Gostaria que houvesse mais colaboração com Universidades dos PALOP, por exemplo, a criação de cursos de Mestrado e Doutoramento conjuntos com os países africanos. O meu sonho é que esta Universidade seja o ponto de referência, a primeira opção das pessoas dos PALOP.

Como prefere passar os tempos livres?

A conversar e a assistir a documentários.

Um livro preferido?

Gosto de livros de autodesenvolvimento, em especial de dois: Petites Habitudes, Grandes Réussites, de Onur Karapinar, e Atomic Habits, de James Clear.

Um músico preferido?

Gosto muito de música popular africana. O meu cantor preferido é o cantor zimbabueano Oliver Mtukudzi.

Um prato preferido?

Gosto muito de quiabo com peixe frito e xima de milho, um alimento típico de Moçambique.

Um filme preferido?

Há um filme que me marcou bastante. Chama-se Três Idiotas. É um filme indiano que fala de um jovem “Rancho” que esteve na universidade em busca de conhecimento autêntico. Ele desafia as normas, incentiva os seus amigos e colegas a seguirem suas paixões e questiona o ensino focado apenas em notas e sucesso material.

Uma viagem de sonho?

Gostaria de conhecer um pouco o Norte de África, sobretudo os países francófonos.

Um objetivo de vida?

O meu objetivo na vida é servir.

Uma inspiração?

A minha maior fonte de inspiração é o meu pai. Ele sempre me ensinou a buscar o conhecimento e que outras coisas viriam a seguir.

O projeto da sua vida?

Outra questão difícil porque é dinâmico. Quero contribuir para o bem-estar da população, sobretudo na área da saúde, e fazer parte de um projeto grande, transnacional, que não tenha a ver apenas com o Moçambique.

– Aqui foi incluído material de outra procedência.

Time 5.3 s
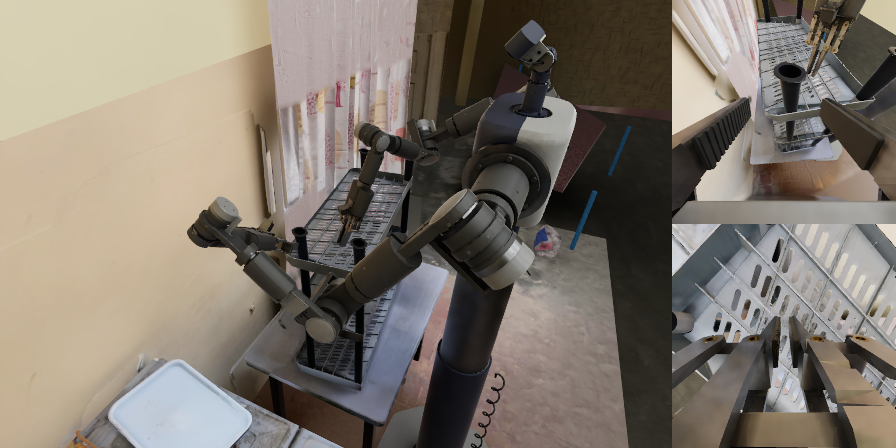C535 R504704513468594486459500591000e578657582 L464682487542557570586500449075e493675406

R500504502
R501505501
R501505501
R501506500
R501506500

Uma ideia para promover uma maior ligação entre a Universidade e a comunidade?

Quando eu estava na Universidade, em Maputo, participei num projeto em que, nas férias, os estudantes falavam sobre a universidade com os alunos do ensino secundário. É muito importante que as pessoas que estão na academia partilhem as suas experiências com as gerações mais novas.

Agora, numa perspetiva de envolvimento comunitário, acho que devia haver um trabalho de pesquisa para perceber quais são as preocupações, necessidades e as dificuldades que as comunidades têm e ver como a Universidade pode ajudar na resolução dos problemas.

O que espera poder fazer pela saúde no futuro?

O meu contributo será formar novas gerações e providenciar evidências científicas para apoiar os decisores políticos a tomarem as melhores decisões.